4:09 am on Nov 15, 2012 (gmt 0)

WebmasterWorld Administrator bill is a WebmasterWorld Top Contributor of All Time 10+ Year Member Top Contributors Of The Month Best Post Of The Month



Internet Explorer becomes Korean election issue [theregister.co.uk]

Presidential candidate promises to kill crypto standard locking nation into IE

At the tail end of the 1990s, the Korean government decided in its wisdom to develop a home-grown 128-bit SSL encryption standard to increase security around e-commerce.

SEED, as it was known, was then mandated for all online transactions.

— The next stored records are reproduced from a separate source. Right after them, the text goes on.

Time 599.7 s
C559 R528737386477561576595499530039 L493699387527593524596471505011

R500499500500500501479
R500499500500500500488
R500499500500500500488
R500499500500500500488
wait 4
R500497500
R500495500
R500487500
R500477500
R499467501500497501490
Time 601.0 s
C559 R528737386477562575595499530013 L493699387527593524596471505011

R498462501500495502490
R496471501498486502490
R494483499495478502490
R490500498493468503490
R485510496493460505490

The only problem with this new system was that it requires users to install Microsoft ActiveX plug-in to work and therefore needs Internet Explorer.

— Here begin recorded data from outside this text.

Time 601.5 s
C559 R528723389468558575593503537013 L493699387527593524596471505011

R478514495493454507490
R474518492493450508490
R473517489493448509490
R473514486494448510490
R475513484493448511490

The result: a decade-long monopoly for IE as banking, shopping and other transactional sites were optimised specifically and exclusively for the Microsoft browser.

glenn

5:00 am on Nov 15, 2012 (gmt 0)

10+ Year Member



Sounds like the USA deciding not to use the metric system

Sgt_Kickaxe

5:25 am on Nov 15, 2012 (gmt 0)

WebmasterWorld Senior Member sgt_kickaxe is a WebmasterWorld Top Contributor of All Time 5+ Year Member



Diversity ensures that at least some will not be affected by an exploit on one system, choice is good!

mack

7:15 am on Nov 15, 2012 (gmt 0)

WebmasterWorld Administrator mack is a WebmasterWorld Top Contributor of All Time 10+ Year Member Top Contributors Of The Month



True, the weakest link will be the one that supports everyone. Offering alternatives is good. As market share increases, so does the threat!

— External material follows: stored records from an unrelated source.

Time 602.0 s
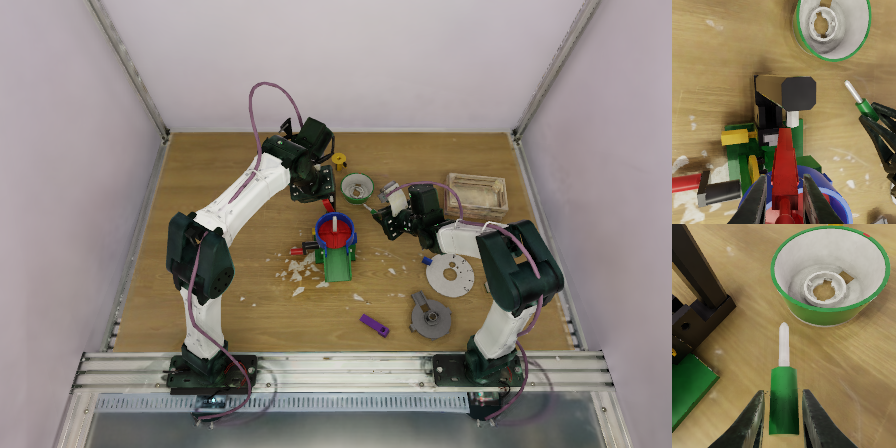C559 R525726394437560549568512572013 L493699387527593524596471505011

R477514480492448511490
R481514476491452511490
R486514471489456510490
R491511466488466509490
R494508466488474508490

I wonder if there will be any significant change in market share. It seams as if IE has become a way of life in in South Korea.

Mack.

Gibble

2:10 pm on Nov 15, 2012 (gmt 0)

WebmasterWorld Senior Member 10+ Year Member



Ha, security through ActiveX. Like trying to protect yourself from bullets by shooting yourself in the foot.

aixporter

8:20 am on Nov 23, 2012 (gmt 0)



This is actually the exact same situation in China. Banks use security portals that exclusively require ActiveX to login... imagine not being able to even access your online banking unless using Internet Explorer. Even more ridiculous, that means you can't even buy ONLINE without using IE..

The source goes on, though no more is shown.